Background: Fecal incontinence occurs in at least 2% of the population and is a major cause of social and psychological disability. Although biofeedback is often used, most studies fail to control for nonspecific treatment effects such as the benefits of education and good clinical management. The mechanism by which biofeedback training effects are achieved is controversial: some argue that the most important ingredient is sensory discrimination training while others believe that biofeedback works primarily by strengthening the EAS muscles.
Subjects: 24 patients (17 women, 7 men) referred to the Division of GI Rehabilitation of the University of Verona Valeggio sul Mincio Hospital between January, 1997-January, 1998 with complaints of solid stool incontinence. Ages ranged from 31-75 y/o (median= 54.5yrs). All patients had been prescribed conventional medical treatment (constipating agents, fiber supplementation, regular enemas) by the referring physician for at least 1 month and had failed to improve. Previous evaluation also included colonoscopy in all patients
Inclusion criteria: solid stool incontinence for at least 12 months, failure of conventional medical treatment, frequency of solid stool incontinence at least 1x/week during a 1-month run-in period
Methods: All patients underwent a careful anorectal exam both in the resting condition and while straining down.

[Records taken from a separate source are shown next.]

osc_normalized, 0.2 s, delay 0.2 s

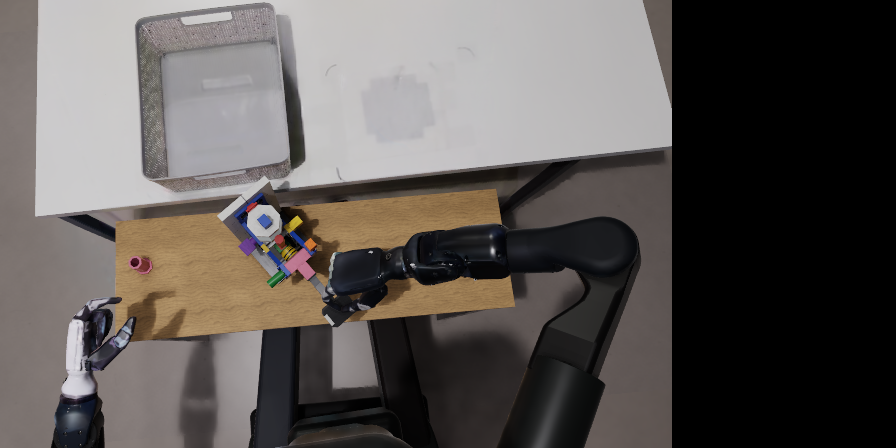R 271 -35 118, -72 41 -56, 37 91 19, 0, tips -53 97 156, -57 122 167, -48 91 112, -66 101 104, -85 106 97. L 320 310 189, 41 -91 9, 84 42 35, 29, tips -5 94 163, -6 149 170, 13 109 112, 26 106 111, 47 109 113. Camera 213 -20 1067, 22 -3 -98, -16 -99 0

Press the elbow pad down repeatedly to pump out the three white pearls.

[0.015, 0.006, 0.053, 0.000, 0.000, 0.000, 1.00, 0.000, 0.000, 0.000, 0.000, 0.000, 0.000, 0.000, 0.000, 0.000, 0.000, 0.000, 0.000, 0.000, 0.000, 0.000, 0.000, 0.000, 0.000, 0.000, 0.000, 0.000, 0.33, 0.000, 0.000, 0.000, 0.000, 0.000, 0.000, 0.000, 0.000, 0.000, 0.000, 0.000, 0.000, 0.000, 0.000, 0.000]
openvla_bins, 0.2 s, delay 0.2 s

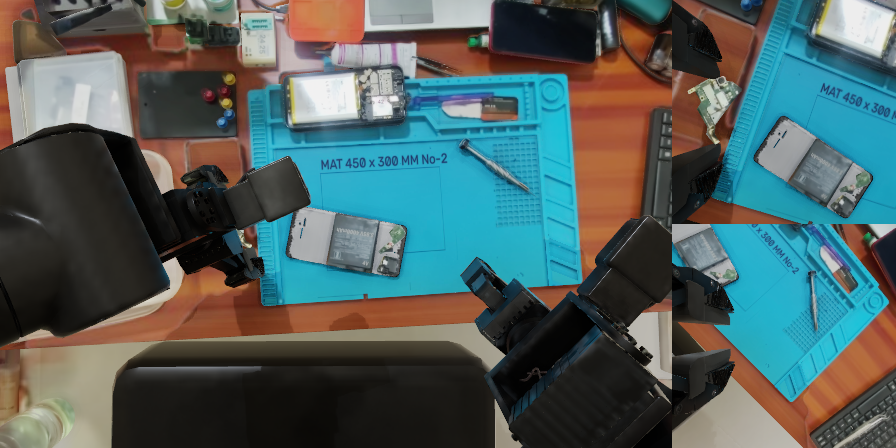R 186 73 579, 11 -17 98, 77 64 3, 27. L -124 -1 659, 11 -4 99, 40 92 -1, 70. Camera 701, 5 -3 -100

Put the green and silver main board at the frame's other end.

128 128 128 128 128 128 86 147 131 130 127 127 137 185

Anorectal Manometry: With the pt. lying in the left lateral position, a six-lumen water-perfused PVC anorectal catheter was inserted into the rectum. After allowing the pressures to stabilize for 5 mins, the maximum resting and maximum squeeze pressures were determined by using the station pull-through technique. At each station the basal pressure was recorded for 1 minute, and the pt. was then asked to squeeze the sphincter as hard as he/she could for 10s.
After removal of the catheter and a 5 minute rest, a 3-balloon Schuster probe was inserted into the rectum, and the 5 cm-long rectal balloon was positioned with its distal edge 5cm from the anal verge. Rectal sensation for small volumes was assessed by rapid air distension of the rectal balloon @ 40ml/s, with volume decreasing from 60 ml to 10 ml in 10-ml decrements. The first sensation threshold was the smallest volume that consistently produced a report of sensation.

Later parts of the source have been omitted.